IndexTTS, a GPT-style text-to-speech (TTS) model based on XTTS and Tortoise, has been officially released by Bilibili (B站). This system boasts a unique ability to correct the pronunciation of Chinese characters and precisely control pauses at any point using punctuation marks. This innovative technology results in more natural and fluent text-to-speech, garnering significant attention.

QQ_1740637228105.png

Trained on tens of thousands of hours of data, IndexTTS achieves industry-leading performance, surpassing popular TTS systems like XTTS, CosyVoice2, Fish-Speech, and F5-TTS. Several system modules have been enhanced, particularly in speaker condition feature representation and audio quality optimization. By incorporating hybrid modeling, IndexTTS quickly corrects mispronounced characters, improving user experience.

QQ_1740637247097.png

The model utilizes a state-of-the-art conditional encoder and a BigVGAN2-based speech decoder, improving training stability and enhancing voice timbre similarity and audio quality. The team has submitted a related paper to arXiv and plans to release model parameters and code in the coming weeks. Furthermore, IndexTTS provides various test sets, including polysyllabic vocabulary and subjective and objective evaluation sets, for researchers to conduct in-depth analysis.

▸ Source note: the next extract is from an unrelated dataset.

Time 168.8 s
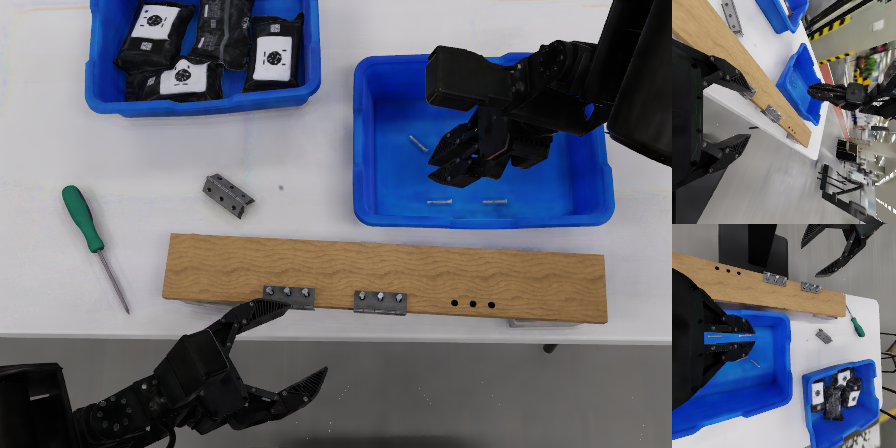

IndexTTS performed exceptionally well in multiple evaluations, particularly in word error rate (WER) and speaker similarity (SS), outperforming many peer models. For instance, in Mandarin Chinese tests, IndexTTS achieved a WER of only 1.3%, significantly lower than other models, demonstrating its robustness and accuracy. Meanwhile, its Mean Opinion Score (MOS) for audio quality reached 4.01, showcasing its excellent sound quality and timbre.

With continuous technological advancements and expanding application scenarios, the release of IndexTTS marks a significant step forward in text-to-speech technology. For more information about this system, users can contact the relevant team for detailed usage experience and technical support.

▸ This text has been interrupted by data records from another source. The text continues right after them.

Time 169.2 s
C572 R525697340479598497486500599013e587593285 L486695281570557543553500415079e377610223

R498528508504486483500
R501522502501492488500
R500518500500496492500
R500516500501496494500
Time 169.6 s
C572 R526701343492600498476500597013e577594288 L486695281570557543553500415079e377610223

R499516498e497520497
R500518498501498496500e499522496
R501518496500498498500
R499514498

Project: https://github.com/index-tts/index-tts

Key Highlights:

🌟 IndexTTS is a GPT-style TTS model based on XTTS and Tortoise, capable of correcting character pronunciation and controlling pauses.

📊 Trained on tens of thousands of hours of data, the system surpasses many existing popular TTS systems, demonstrating industry-leading performance.

🔍 IndexTTS excels in multiple evaluations, with superior word error rate and audio quality compared to other models, showcasing its significant advantages.